Euro edges up from 16-mth low vs dlr but gains capped
Euro remains supported after eurozone CPI data as numbers came in line with expectations. Also better Italian and Greek data aidedReuters

The Euro edged higher against the dollar on the release of CPI data in line with expectations, despite eurozone inflation slowing November thanks mainly to turbulence within the energy sector.

Also, quickening inflation in Italy and rising GDP growth data from Greece helped the common currency add some points.

EUR/USD rose to 1.2463 from 1.2436 following the data before easing to 1.2453 by 11:45 GMT.

The pair had fallen to as low as 1.2429 earlier in the day, not far away from the 14-month low of 1.2358 hit earlier in the month.

As per preliminary estimates, the consumer price inflation of eurozone is likely to be 0.3% from a year earlier for November, down from 0.4% recorded for October. The core measure stood at 0.7%, unchanged from the previous month and market consensus.

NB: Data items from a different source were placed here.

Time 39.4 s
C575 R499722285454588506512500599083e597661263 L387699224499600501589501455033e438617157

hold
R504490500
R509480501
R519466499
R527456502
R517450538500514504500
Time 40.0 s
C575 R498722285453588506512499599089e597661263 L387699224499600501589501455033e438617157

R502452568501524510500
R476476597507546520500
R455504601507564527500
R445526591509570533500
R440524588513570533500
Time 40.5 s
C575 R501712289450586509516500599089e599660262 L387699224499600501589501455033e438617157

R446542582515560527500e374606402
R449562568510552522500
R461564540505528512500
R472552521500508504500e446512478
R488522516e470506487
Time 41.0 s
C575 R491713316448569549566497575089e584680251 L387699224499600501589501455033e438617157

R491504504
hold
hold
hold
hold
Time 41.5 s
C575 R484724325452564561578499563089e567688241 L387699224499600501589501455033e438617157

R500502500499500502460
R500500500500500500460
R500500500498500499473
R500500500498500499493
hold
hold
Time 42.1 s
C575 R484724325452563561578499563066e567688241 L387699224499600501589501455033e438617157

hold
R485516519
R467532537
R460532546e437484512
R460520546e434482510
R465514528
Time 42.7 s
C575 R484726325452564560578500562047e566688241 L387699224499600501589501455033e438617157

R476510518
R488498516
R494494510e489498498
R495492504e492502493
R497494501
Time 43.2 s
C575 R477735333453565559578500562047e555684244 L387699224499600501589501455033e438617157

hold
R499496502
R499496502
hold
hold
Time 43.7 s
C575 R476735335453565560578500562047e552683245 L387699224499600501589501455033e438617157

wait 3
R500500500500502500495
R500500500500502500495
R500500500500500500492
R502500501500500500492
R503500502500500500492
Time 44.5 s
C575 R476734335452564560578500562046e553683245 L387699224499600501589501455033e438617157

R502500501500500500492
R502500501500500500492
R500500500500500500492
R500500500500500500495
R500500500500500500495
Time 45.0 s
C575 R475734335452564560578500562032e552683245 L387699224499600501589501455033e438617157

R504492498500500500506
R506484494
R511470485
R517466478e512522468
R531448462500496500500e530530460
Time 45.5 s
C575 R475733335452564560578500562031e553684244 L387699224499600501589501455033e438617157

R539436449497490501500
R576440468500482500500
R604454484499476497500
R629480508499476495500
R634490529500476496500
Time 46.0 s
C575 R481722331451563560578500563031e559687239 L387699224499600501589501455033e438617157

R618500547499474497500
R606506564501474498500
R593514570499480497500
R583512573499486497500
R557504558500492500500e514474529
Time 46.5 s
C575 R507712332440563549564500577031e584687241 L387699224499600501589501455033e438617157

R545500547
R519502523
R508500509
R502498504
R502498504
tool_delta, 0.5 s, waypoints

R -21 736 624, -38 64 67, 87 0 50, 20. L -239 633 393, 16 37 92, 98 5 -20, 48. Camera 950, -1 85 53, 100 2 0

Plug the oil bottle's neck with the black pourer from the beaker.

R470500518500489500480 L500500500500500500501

Eurostat said services is expected to have the highest annual rate of inflation in November at 1.1%, compared with 1.2% in October, followed by food, alcohol and tobacco which stood unchanged at 0.5%.

Energy price deflation worsened to -2.5% from -2.0% in October, the official statistics agency said.

Other data showed eurozone unemployment rate stood at 11.5% in October, matching September reading and market expectations.

Elsewhere, the Greek economy registered a year-on-year 1.9% GDP growth in the third quarter, sharply higher than the previous quarter's 0.4% growth.

Meanwhile, preliminary estimates of Italian CPI for November showed a reading of 0.2% compared with October's 0.1%, adding to the euro-positives of Friday.

Investors were largely concerned about the eurozone CPI data since last Friday as the European Central Bank president Mario Draghi had warned of likely quick monetary measures in case of further evidence of deflationary pressures in the region.

Thursday, Draghi had somewhat mitigated his earlier remarks by saying monetary steps would not be sufficient to address the economic challenges of the region and more strategic and reform-oriented measures would be required.

His latest comments were taken as the central bank's wariness about excessively loosening the monitory policy, prompting analysts to reduce expectations of additional stimulative measures.